If there is any additional programming time, it would be nice to work on making it the *most* likely possible, that a staple can be returned. So, inspect the cache for soon to update OCSP responses and try one or several times in advance at different spacings to get a new OCSP response. That would be a security benefit. Or maybe provide a longer timeout option when a certificate has a Must-Staple attribute.
Comment 4 Ruediger Pluem 2020-02-28 10:26:43 UTC
Have you tried using the stapling provided by mod_md?
Comment 5 gmoniker 2020-02-28 11:33:03 UTC
@ Ruediger Pluem

Thanks for the suggestion. I didn't know that it could replace mod_ssl stapling. Will try to compare that.
Comment 6 Stefan Eissing 2020-02-28 11:37:56 UTC
You need the github version for that <https://github.com/icing/mod_md> or use the one from Apache subversion itself. The version od mod_md that supports stapling has not been part of a Apache httpd release.

Several distros, such as Fedora, package the github version of the module. So, it might be available. Check for a version >= 2.2.x

Documentation: <https://github.com/icing/mod_md#mdstapling>
Blog: <https://icing.github.io/mod_md/allthethingspromised.html>
Comment 7 Ruediger Pluem 2020-02-28 12:09:36 UTC
(In reply to Stefan Eissing from comment #6)
> You need the github version for that <https://github.com/icing/mod_md> or
> use the one from Apache subversion itself. The version od mod_md that
> supports stapling has not been part of a Apache httpd release.

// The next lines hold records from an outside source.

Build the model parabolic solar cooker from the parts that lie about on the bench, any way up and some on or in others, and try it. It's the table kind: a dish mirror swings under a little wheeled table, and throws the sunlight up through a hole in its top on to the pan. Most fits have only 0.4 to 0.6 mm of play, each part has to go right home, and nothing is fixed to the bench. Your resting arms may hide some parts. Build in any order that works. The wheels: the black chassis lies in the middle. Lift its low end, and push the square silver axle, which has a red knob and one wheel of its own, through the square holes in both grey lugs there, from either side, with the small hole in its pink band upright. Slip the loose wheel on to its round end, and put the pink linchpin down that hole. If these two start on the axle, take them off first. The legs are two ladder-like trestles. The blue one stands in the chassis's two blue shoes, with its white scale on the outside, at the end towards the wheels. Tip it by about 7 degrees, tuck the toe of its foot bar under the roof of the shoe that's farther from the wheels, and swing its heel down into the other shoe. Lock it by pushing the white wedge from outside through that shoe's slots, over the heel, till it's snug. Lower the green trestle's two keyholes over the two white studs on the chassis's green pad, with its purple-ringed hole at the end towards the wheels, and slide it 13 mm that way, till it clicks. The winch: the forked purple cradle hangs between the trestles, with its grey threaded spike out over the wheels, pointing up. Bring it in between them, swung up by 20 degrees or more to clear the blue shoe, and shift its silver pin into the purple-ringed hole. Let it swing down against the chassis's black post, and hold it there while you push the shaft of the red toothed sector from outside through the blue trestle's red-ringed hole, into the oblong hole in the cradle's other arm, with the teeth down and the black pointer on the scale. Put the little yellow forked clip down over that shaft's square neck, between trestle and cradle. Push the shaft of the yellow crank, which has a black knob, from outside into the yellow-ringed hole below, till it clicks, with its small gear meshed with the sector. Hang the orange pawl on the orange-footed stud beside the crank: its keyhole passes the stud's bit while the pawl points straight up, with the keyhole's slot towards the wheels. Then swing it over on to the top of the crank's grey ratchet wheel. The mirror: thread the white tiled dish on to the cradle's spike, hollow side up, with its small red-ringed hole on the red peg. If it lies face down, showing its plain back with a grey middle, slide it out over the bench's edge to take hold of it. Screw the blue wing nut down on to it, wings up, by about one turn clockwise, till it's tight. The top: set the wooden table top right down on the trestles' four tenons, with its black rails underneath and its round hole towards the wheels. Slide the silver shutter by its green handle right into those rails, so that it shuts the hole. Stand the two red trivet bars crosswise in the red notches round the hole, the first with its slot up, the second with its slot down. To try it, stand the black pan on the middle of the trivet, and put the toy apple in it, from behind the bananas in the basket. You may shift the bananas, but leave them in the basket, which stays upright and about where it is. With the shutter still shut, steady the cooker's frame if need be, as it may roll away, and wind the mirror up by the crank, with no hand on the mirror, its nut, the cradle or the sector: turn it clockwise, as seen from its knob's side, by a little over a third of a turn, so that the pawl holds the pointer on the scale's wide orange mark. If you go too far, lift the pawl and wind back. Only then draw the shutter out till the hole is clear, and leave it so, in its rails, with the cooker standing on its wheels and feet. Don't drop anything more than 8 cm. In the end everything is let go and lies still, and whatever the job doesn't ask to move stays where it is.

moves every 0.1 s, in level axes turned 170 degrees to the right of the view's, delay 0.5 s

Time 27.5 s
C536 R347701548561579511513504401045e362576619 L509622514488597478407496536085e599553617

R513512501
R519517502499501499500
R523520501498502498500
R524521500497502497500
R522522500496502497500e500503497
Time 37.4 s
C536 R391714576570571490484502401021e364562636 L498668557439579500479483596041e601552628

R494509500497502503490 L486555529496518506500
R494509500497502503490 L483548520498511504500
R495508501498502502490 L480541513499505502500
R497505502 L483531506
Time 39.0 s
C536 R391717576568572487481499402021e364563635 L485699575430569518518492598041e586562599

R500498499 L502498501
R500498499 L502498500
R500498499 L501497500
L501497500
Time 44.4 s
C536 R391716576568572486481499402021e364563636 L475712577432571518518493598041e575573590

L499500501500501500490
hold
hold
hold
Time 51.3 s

Forgot that. Thanks for pointing out. But it will be part of 2.4.42.
Comment 8 gmoniker 2020-03-03 01:01:10 UTC
Thank you all for the helpful comments.

I have finally succeeded on building an installable package of apache 2.4.41 with a 2.2.7 mod_md on Ubuntu 18. The server-status pages and acquiring the certs looks good. Will do some more prodding.

However if a change to not emit the TryLater with ResponderErrors off could be made for 2.4.42 then that would nicely round off a rather nasty edge of the basic mod_ssl functions I think. For getting a robust SSL OCSP response, this mod_md is obviously much better.
Comment 9 gmoniker 2020-03-05 21:21:31 UTC
mod_md OCSP stapling looks good. Only the authoritative responses are sent and the chances of being affected by outage are much smaller then with the mod_ssl module OCSP stapling. Too bad that it will take a while for this to land in LTS distributions.

About mod_ssl:
There is one other point in the mod_ssl module where I think ReturnResponderErrors off should have the effect of suppressing a probably invalid OCSP staple:
Comment 10 Stefan Eissing 2020-03-06 08:03:49 UTC
Thanks for the testing and feedback. Happy to hear that it works for you. Apart from borrowing a time machine, there is not much we can do about LTS.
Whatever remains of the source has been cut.